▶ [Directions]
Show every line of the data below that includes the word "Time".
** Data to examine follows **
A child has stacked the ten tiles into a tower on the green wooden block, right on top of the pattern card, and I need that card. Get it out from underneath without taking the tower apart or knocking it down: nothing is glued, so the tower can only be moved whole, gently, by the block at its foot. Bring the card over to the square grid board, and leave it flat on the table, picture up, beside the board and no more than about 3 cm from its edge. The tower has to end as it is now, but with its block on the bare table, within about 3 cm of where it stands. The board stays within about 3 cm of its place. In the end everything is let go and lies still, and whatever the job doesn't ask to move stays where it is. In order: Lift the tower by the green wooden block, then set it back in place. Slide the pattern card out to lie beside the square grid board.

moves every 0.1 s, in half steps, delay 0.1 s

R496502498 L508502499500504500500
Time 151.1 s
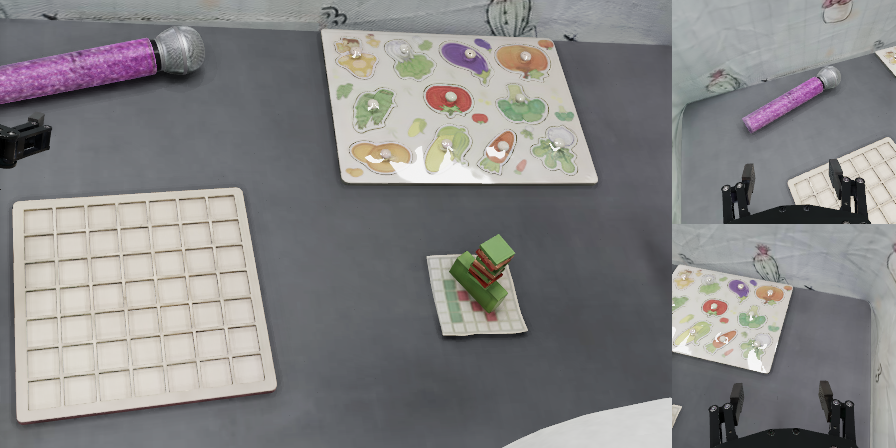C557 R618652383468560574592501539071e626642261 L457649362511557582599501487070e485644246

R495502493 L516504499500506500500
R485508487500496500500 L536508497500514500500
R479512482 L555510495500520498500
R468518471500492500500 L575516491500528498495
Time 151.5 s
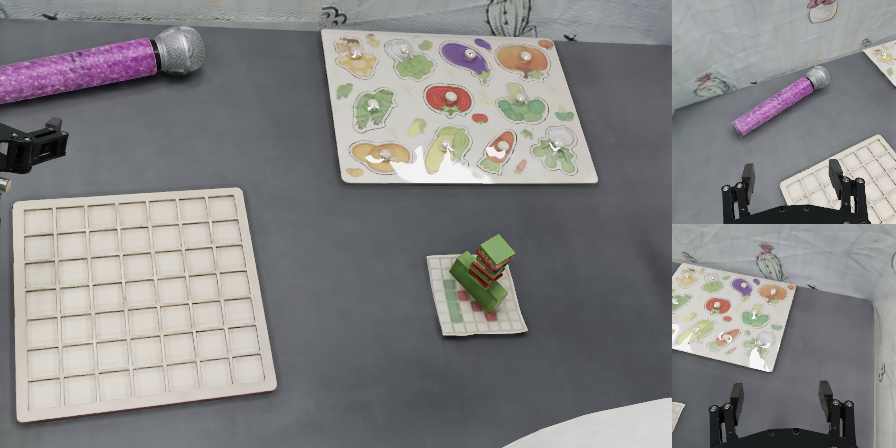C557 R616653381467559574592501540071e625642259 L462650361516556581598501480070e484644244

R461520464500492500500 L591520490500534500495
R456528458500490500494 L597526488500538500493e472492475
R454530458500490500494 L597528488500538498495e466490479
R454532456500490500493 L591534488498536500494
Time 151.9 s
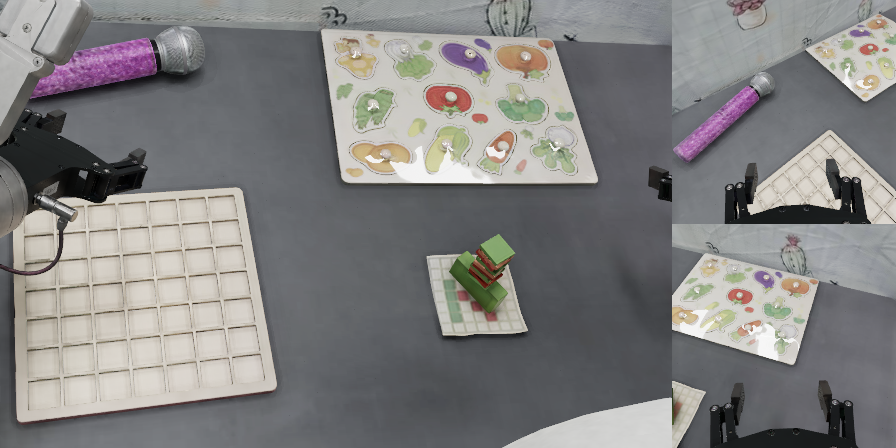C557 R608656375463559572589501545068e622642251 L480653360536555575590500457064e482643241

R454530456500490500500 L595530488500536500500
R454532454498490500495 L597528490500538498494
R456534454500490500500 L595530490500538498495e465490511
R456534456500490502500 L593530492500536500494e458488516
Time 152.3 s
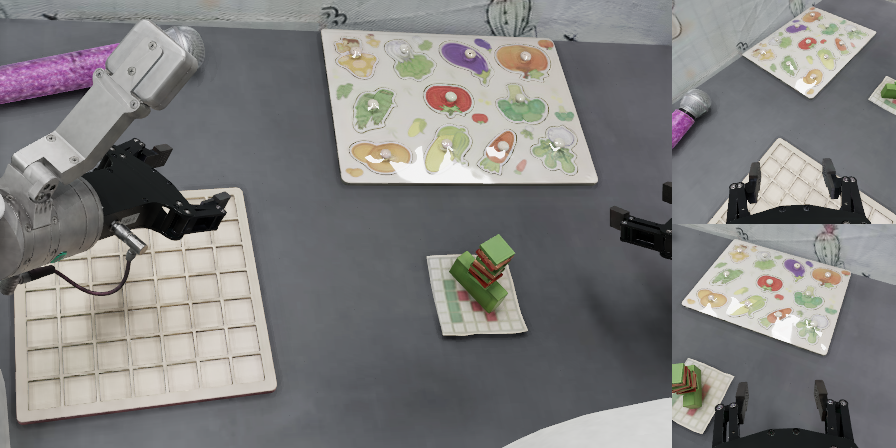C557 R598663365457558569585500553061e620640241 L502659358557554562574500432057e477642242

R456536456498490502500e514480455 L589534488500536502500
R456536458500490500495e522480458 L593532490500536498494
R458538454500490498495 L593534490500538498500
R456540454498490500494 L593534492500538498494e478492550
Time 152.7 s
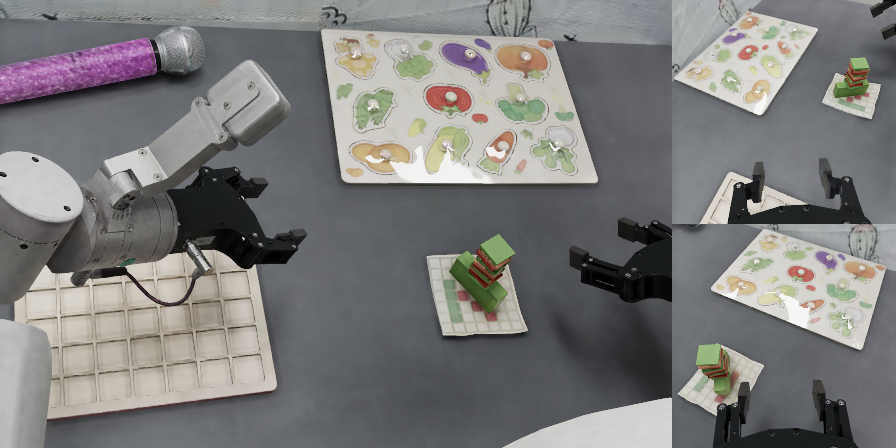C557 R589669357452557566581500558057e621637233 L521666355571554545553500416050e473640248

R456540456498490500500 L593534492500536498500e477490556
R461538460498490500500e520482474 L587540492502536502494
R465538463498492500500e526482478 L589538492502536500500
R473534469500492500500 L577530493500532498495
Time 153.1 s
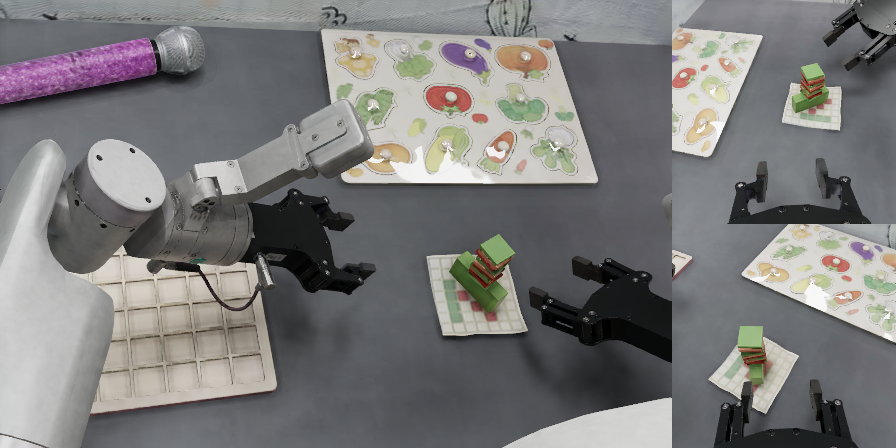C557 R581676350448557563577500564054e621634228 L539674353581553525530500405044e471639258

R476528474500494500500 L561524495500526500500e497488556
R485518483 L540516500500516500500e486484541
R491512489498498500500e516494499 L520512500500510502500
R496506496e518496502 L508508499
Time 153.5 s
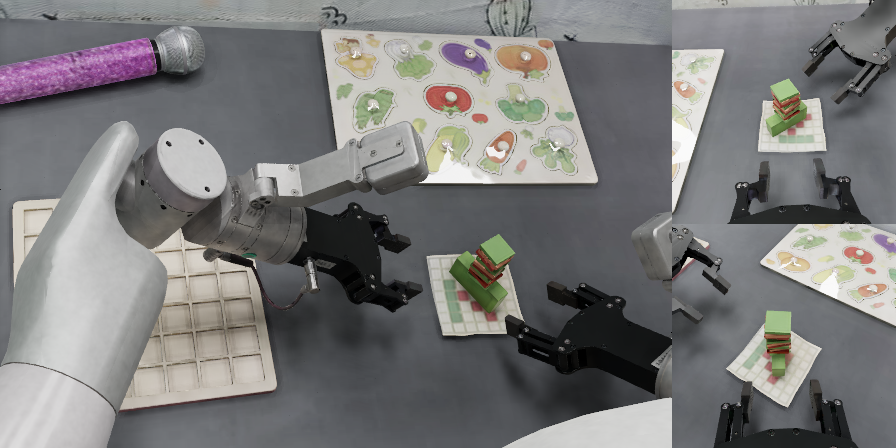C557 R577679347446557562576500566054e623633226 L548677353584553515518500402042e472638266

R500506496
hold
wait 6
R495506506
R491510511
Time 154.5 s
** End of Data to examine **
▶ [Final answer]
Time 151.1 s
Time 151.5 s
Time 151.9 s
Time 152.3 s
Time 152.7 s
Time 153.1 s
Time 153.5 s
Time 154.5 s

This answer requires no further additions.